The quads go to a preschool on weekdays. She hires a woman to help “so I can leave the house to shop.” Some nights she cooks dinner. Others it’s McBurgers for five. “I clip coupons like crazy.”

Like many accountants, she works 12 hours a day, 7 days a week, during income tax season from January to April. The rest of the year she works about 6 days a week. She confessed that sometimes on weekends a baby-sitter watches the quads “and I go to the office for a few hours just to sit in the quiet, even if I don’t have much work.”

She takes night courses to keep up her professional qualifications and is on committees for Jewish civic groups. Does she feel like superwoman?

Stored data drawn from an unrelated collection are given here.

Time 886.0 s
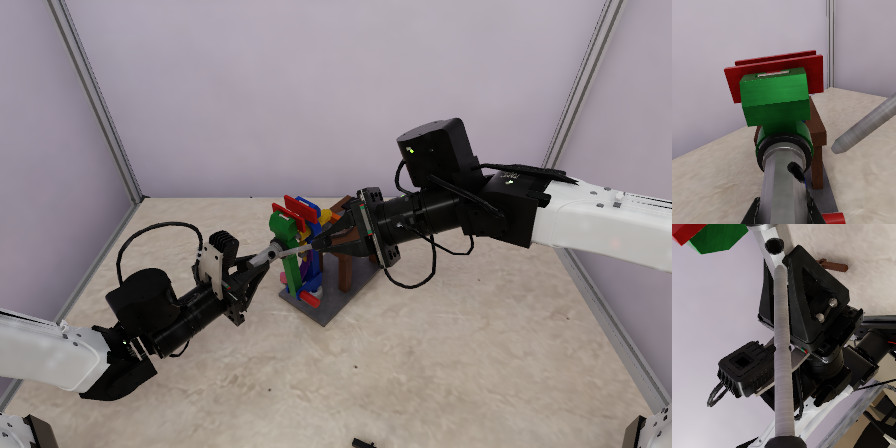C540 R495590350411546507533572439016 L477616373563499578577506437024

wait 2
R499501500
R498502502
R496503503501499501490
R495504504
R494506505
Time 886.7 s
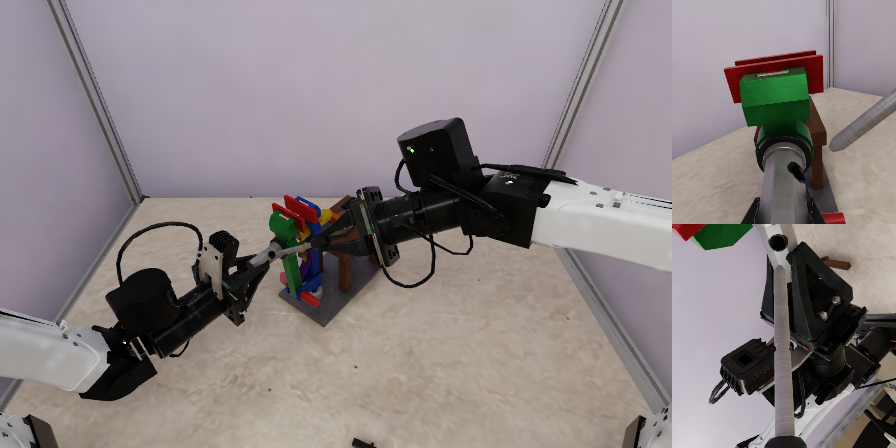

“No. Other people have neat closets. We don’t.

“Sometimes it gets to me. This morning I must have done 10 loads of laundry, and then I found the three girls had decided to help by stripping all their bedding and piling it on the floor. I got a little crabby. But later on I told them, ‘You know, you guys are really special.’ And Jeffrey put his arm around me and said “Well, that’s because you’re our Mommy.’ ”

Her voice broke. “That makes it kind of worth it.”

She had to go. Jessica had somehow wedged herself into a bookshelf 6 feet off the floor.

Years from now, the four little Rosens may remember the Hanukkah when Mom gave out “diamonds” on colored string. By that time, they’ll probably realize that at least one of the jewels in their house was real.